Sedangkan rumusan
menurut
mayoritas kelompok Ushuliyyin,
ijtihad adalah pengerahan segenap
kesanggupan dari seorang ahli fiqih
atau mujtahid untuk memperoleh
pengertian tingkat dhanni terhadap
sesuatu hukum syara' (hukum Islam).
Dari definisi tersebut dapat ditarik beberapa kesimpulan
sebagai berikut:
1. Pelaku utihad adalah seorang ahli fiqih/hukum Islam
(faqih), bukan yang lain.
2. Yang ingin dicapai oleh ijtihad adalah hukum syar'I,
yaitu hukum Islam yang berhubungan dengan tingkah
laku dan perbuatan orang-orang dewasa, bukan hukum
i'tiqadi atau hukum khuluqi,
3. Status hukum syar'i yang dihasilkan oleh ijtihad adalah
dhanni.
Dasar Hukum Ijtihad
Di dalam Al-Qur’an, perintah ijtihad terdapat dalam
surat an-Nisa ayat 83, asy-Syu’ara ayat 38, surat
al-Hasyar ayat 2, dan surat al-Baqarah ayat 59.
Sementara itu, dasar ijtihad terdapat pula pada
sebuah hadist Nabi SAW yang artinya: “Apabila
seorang hakim berijtihad dan benar, maka baginya
dua pahala, tetapi bila berijtihad lalu keliru maka
baginya satu pahala (HR. Bukhari dan Muslim).”
Disamping itu, pada zaman Nabi SAW, nabi pernah
mengutus salah seorang sahabat yang bernama Muadz bin
Jabal sebagai Gubernur Yaman.

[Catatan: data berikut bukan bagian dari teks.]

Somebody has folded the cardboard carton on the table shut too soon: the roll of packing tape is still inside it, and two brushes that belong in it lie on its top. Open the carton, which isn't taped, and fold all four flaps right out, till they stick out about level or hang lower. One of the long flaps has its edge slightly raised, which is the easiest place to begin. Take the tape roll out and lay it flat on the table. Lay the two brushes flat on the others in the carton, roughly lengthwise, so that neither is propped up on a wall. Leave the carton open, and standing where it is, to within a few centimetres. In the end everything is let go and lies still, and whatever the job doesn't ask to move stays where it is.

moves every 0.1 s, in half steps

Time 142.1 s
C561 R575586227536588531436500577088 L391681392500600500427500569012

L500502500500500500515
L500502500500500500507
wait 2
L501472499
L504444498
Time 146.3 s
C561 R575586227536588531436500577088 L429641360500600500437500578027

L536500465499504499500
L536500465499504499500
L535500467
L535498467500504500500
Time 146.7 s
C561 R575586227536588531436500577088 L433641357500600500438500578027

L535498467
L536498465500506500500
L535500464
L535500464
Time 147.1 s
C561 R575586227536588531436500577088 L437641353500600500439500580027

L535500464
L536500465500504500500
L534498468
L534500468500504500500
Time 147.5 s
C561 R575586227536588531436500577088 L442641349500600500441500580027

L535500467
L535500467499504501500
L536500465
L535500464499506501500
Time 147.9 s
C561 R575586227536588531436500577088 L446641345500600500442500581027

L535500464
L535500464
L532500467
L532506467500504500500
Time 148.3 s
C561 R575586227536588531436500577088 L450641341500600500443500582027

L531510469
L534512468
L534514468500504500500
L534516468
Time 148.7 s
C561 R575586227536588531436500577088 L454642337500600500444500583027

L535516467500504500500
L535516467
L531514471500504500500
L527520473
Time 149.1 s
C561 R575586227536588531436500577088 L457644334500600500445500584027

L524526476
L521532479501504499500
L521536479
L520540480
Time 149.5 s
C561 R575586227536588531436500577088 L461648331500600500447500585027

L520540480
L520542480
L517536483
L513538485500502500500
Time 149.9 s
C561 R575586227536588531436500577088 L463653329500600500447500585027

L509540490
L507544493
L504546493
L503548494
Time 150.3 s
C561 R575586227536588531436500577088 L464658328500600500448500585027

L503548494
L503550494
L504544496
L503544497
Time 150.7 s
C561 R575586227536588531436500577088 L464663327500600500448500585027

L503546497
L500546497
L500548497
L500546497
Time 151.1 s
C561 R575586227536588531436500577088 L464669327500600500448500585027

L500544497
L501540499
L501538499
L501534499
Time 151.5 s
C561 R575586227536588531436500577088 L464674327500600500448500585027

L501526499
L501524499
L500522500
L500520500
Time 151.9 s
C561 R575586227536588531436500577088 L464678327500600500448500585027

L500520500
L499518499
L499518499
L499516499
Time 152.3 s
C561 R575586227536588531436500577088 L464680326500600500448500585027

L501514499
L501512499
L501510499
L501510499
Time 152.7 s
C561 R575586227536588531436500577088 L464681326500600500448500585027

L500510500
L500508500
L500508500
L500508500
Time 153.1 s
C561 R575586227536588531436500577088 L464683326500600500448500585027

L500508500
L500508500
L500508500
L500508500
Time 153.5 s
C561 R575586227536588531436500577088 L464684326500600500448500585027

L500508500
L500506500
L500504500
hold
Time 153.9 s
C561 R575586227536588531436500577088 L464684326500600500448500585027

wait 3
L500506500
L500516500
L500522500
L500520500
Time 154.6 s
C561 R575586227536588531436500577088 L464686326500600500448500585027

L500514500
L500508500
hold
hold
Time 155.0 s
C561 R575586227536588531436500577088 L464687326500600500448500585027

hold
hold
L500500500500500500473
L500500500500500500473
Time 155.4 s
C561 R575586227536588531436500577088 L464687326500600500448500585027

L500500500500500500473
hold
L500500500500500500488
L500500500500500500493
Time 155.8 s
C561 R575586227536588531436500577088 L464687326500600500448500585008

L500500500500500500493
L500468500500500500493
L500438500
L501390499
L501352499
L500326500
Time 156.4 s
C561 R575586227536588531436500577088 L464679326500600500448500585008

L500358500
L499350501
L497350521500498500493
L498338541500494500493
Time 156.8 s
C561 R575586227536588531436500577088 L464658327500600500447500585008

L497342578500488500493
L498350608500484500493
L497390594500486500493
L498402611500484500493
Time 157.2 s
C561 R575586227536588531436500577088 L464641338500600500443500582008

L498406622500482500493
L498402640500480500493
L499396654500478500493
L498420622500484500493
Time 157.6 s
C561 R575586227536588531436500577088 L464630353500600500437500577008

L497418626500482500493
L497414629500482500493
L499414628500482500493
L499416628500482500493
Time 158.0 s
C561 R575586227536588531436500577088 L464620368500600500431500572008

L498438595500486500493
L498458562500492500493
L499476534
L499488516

Sebelum Muadz berangkat,
Nabi terlebih dahulu menguji tentang metode Muadz di
dalam menyelesaikan masalah hukum. Apa jawaban yang
terlontar dari Muadz, dia akan menyelesaikan masalah
dengan al-Quran, kemudian dengan as-Sunnah, dan kalau
di dalam kedua sumber hukum utama itu tidak didapatkan
penjelasan, maka dia akan melakukan ijtihad dengan
pertimbangan pikirannya sendiri. Dengan jawaban-jawaban
Muadz yang mendasar ini, maka Nabi kagum dan salut
kepadanya seraya menepuk-nepuk dadanya.
Peristiwa Nabi dan Muadz bin Jabal di atas,
menunjukkan kesadaran Nabi terhadap polarisasi
zaman dengan segala kemungkinan yang ada, dan
adanya kesepakatan Nabi tentang status kekuatan
ijtihad sebagai sumber norma dalam Islam.